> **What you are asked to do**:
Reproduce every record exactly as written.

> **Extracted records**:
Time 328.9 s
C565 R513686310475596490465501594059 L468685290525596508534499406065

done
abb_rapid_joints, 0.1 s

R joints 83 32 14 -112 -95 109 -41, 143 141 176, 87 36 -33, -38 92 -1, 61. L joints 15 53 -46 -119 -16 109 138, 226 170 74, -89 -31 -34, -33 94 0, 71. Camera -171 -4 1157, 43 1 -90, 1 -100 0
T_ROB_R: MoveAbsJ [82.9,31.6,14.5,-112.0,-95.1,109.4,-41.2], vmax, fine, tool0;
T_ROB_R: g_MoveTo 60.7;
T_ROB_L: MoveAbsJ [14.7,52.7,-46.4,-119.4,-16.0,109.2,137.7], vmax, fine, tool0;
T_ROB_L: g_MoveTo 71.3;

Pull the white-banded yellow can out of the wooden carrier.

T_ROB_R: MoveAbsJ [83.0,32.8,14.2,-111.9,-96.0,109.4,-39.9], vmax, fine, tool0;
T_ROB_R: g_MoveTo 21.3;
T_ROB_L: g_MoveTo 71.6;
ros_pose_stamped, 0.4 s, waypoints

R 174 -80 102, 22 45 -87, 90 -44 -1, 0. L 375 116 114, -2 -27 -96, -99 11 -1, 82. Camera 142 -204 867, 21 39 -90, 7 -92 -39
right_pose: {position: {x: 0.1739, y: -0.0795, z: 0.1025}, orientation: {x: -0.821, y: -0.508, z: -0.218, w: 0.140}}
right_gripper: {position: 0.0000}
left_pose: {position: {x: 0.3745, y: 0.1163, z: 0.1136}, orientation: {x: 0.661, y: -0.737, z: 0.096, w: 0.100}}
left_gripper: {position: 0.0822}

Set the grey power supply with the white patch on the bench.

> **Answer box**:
Time 328.9 s
C565 R513686310475596490465501594059 L468685290525596508534499406065

done
abb_rapid_joints, 0.1 s

R joints 83 32 14 -112 -95 109 -41, 143 141 176, 87 36 -33, -38 92 -1, 61. L joints 15 53 -46 -119 -16 109 138, 226 170 74, -89 -31 -34, -33 94 0, 71. Camera -171 -4 1157, 43 1 -90, 1 -100 0
T_ROB_R: MoveAbsJ [82.9,31.6,14.5,-112.0,-95.1,109.4,-41.2], vmax, fine, tool0;
T_ROB_R: g_MoveTo 60.7;
T_ROB_L: MoveAbsJ [14.7,52.7,-46.4,-119.4,-16.0,109.2,137.7], vmax, fine, tool0;
T_ROB_L: g_MoveTo 71.3;

Pull the white-banded yellow can out of the wooden carrier.

T_ROB_R: MoveAbsJ [83.0,32.8,14.2,-111.9,-96.0,109.4,-39.9], vmax, fine, tool0;
T_ROB_R: g_MoveTo 21.3;
T_ROB_L: g_MoveTo 71.6;
ros_pose_stamped, 0.4 s, waypoints

R 174 -80 102, 22 45 -87, 90 -44 -1, 0. L 375 116 114, -2 -27 -96, -99 11 -1, 82. Camera 142 -204 867, 21 39 -90, 7 -92 -39
right_pose: {position: {x: 0.1739, y: -0.0795, z: 0.1025}, orientation: {x: -0.821, y: -0.508, z: -0.218, w: 0.140}}
right_gripper: {position: 0.0000}
left_pose: {position: {x: 0.3745, y: 0.1163, z: 0.1136}, orientation: {x: 0.661, y: -0.737, z: 0.096, w: 0.100}}
left_gripper: {position: 0.0822}

Set the grey power supply with the white patch on the bench.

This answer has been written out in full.